Appraisal also continues in several global unconventional prospects.

“We have a very active program underway in Colombia…and we’re progressing activities there and testing some wells and planning to drill some more. Argentina continues to be a very active area for us. We drilled a number of wells last year that we’re testing and looking at. We are planned to drill a number of more wells in Argentina…We do still intend to get to work in West Siberia over the course of this year and get some work there.

“So, that’s doing very well and we continue to leverage again the expertise that we have here in North America into those places. But having said that, there is activity in Europe and as we mentioned before, we have a very large acreage position and unconventional activity in Germany for both gas and liquids. We are working with the government there to try to get permits that would allow us to continue our exploration, enterprise process. We stand ready to ramp-up activity there, depending on that.”

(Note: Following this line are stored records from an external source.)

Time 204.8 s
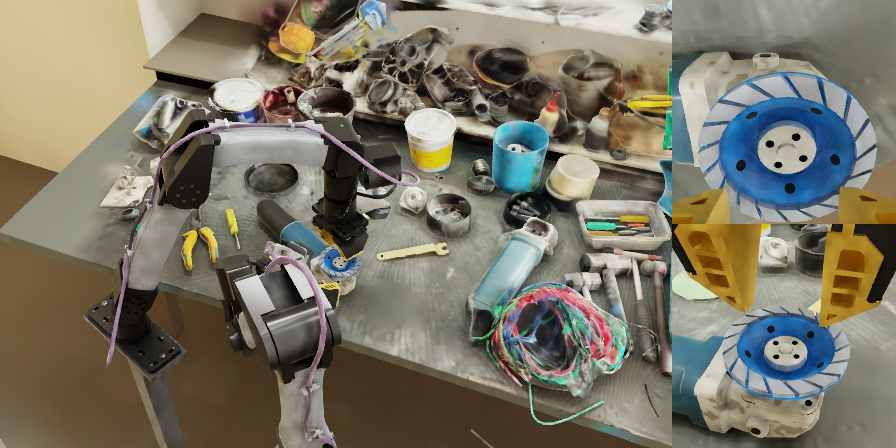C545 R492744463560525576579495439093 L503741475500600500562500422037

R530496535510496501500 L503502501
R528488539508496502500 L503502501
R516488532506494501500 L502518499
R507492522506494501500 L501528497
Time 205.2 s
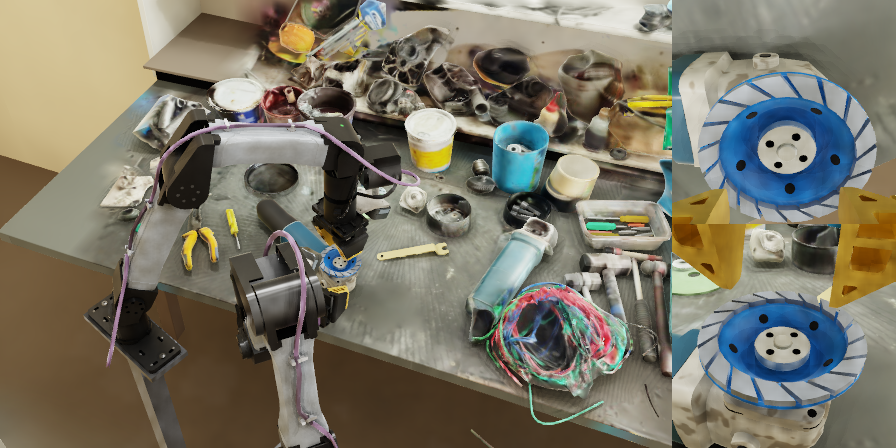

Unconventional production “is a long-term business; it’s a long-term resource development. Both the oil companies and the countries that have these resources are just getting started with their evaluation programs and developing policies. We can pace our activity based on local requirements and regulations, and again the good news for us is, we’ve got a very large portfolio in a lot of different areas…and we’re able to dedicate the resources both human and financial and technology to those areas with the most promise and the most availability and accessibility…”

U.S. natural gas production fell about 4% from a year ago in the United States to 3.59 Bcf/d from 3.93 Bcf/d in the year-ago quarter. In its combined Canada/South America operations, gas production dropped to 322 MMcf/d from 377 MMcf/d. Worldwide gas production also declined to 13.21 Bcf/d from 14.04 Bcf/d.

U.S. crude oil and liquids production was higher year/year, climbing to 435,000 b/d from 426,000 b/d. Canada/South America output fell, reaching 264,000 b/d from 268,000 b/d. Global oil production was lower than in the year-ago period, ending at 2.19 million b/d from 2.21 million b/d.

The producer earned $9.5 billion net ($2.12/share) in 1Q2013, only a 1% increase from a year ago, and down from $9.95 billion ($2.00) earned in the final three months of 2012. Cash flow from operations and asset sales totaled $14 billion; proceeds from asset sales was $400,000 million. Revenues in the latest period fell year/year to $109 billion from $124 billion.

Capital and exploration expenses rose to $11.78 billion, one-third higher than in the first period of 2012 when it spent $8.83 billion. However, quarterly upstream spending declined in the United States, falling to $2.09 billion from $2.42 billion.